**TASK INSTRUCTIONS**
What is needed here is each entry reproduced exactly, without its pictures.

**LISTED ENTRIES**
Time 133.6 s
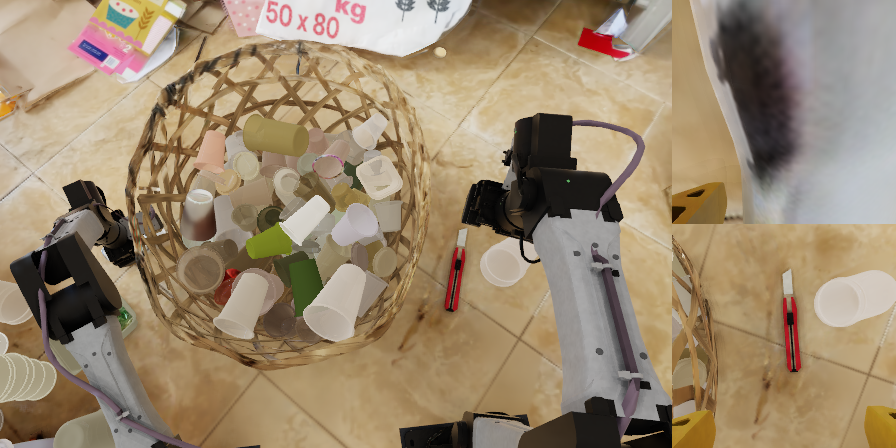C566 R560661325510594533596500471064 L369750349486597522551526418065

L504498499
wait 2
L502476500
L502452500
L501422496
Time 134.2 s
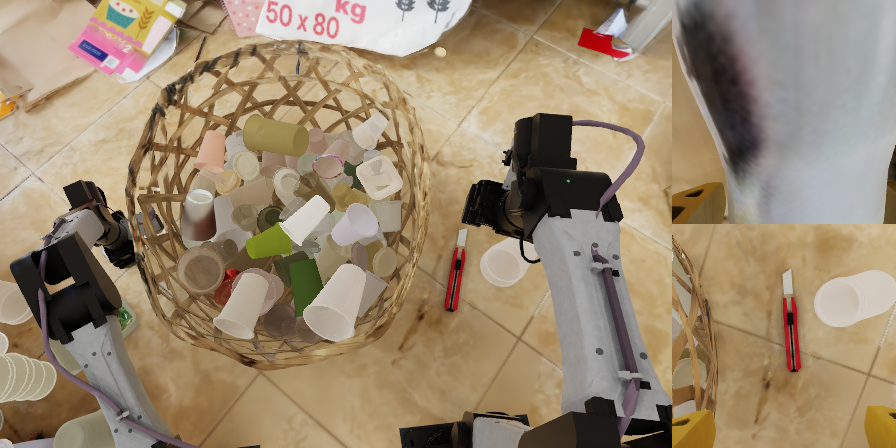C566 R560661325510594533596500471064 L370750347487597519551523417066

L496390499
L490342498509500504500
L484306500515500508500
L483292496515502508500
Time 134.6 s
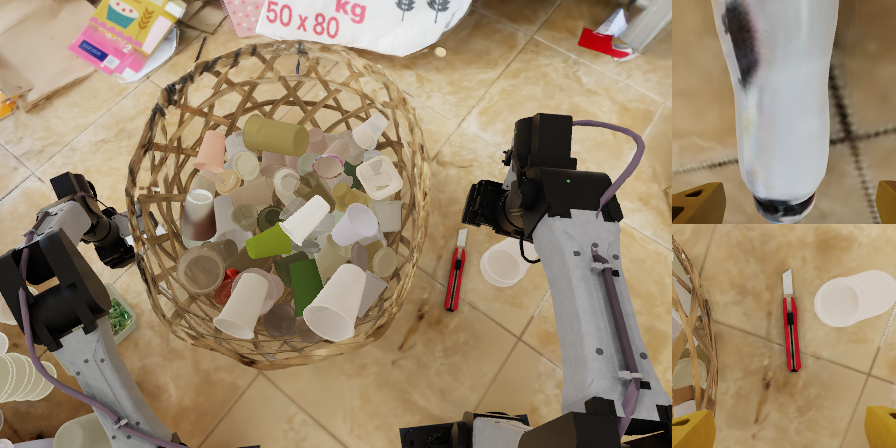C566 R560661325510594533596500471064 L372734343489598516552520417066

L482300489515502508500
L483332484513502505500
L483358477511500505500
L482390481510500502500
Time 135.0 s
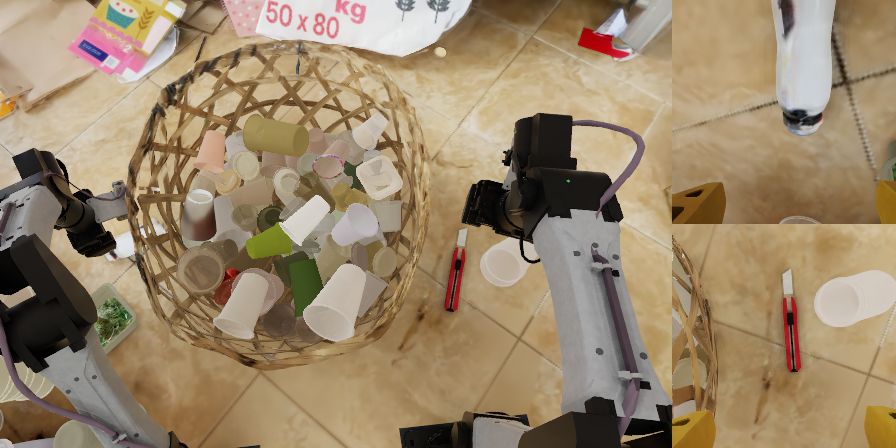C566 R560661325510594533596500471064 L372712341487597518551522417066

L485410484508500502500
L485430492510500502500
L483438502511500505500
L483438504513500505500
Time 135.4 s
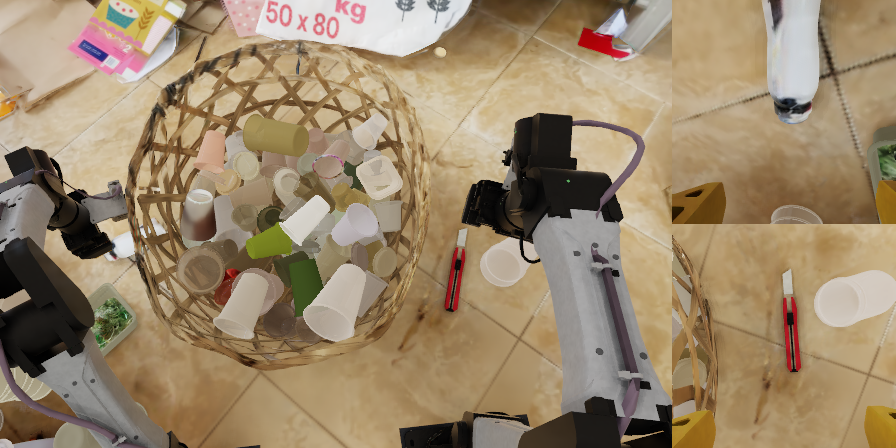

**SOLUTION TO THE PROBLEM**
Time 133.6 s
C566 R560661325510594533596500471064 L369750349486597522551526418065

L504498499
wait 2
L502476500
L502452500
L501422496
Time 134.2 s
C566 R560661325510594533596500471064 L370750347487597519551523417066

L496390499
L490342498509500504500
L484306500515500508500
L483292496515502508500
Time 134.6 s
C566 R560661325510594533596500471064 L372734343489598516552520417066

L482300489515502508500
L483332484513502505500
L483358477511500505500
L482390481510500502500
Time 135.0 s
C566 R560661325510594533596500471064 L372712341487597518551522417066

L485410484508500502500
L485430492510500502500
L483438502511500505500
L483438504513500505500
Time 135.4 s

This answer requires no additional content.